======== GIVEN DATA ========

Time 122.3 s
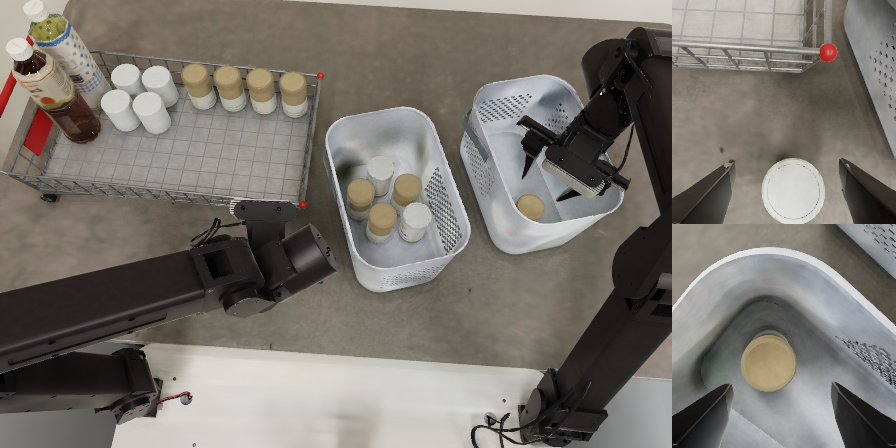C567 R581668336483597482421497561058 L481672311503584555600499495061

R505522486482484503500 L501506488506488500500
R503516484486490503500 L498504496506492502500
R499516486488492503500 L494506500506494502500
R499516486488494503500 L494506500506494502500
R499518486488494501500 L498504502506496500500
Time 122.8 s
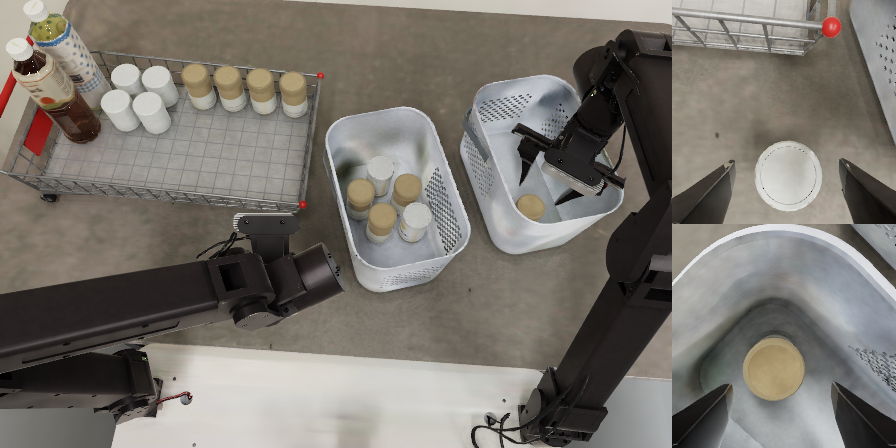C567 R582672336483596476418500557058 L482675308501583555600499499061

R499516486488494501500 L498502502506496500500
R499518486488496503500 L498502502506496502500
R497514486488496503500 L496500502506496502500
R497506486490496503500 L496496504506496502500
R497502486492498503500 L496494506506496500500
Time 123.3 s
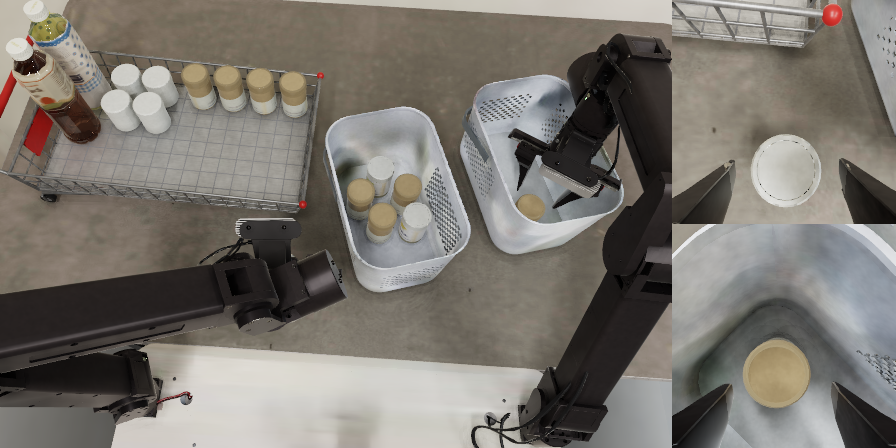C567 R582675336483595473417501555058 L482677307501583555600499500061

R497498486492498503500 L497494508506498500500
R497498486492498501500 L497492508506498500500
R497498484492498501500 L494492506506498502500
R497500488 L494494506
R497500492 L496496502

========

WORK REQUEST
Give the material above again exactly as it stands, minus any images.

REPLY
Time 122.3 s
C567 R581668336483597482421497561058 L481672311503584555600499495061

R505522486482484503500 L501506488506488500500
R503516484486490503500 L498504496506492502500
R499516486488492503500 L494506500506494502500
R499516486488494503500 L494506500506494502500
R499518486488494501500 L498504502506496500500
Time 122.8 s
C567 R582672336483596476418500557058 L482675308501583555600499499061

R499516486488494501500 L498502502506496500500
R499518486488496503500 L498502502506496502500
R497514486488496503500 L496500502506496502500
R497506486490496503500 L496496504506496502500
R497502486492498503500 L496494506506496500500
Time 123.3 s
C567 R582675336483595473417501555058 L482677307501583555600499500061

R497498486492498503500 L497494508506498500500
R497498486492498501500 L497492508506498500500
R497498484492498501500 L494492506506498502500
R497500488 L494494506
R497500492 L496496502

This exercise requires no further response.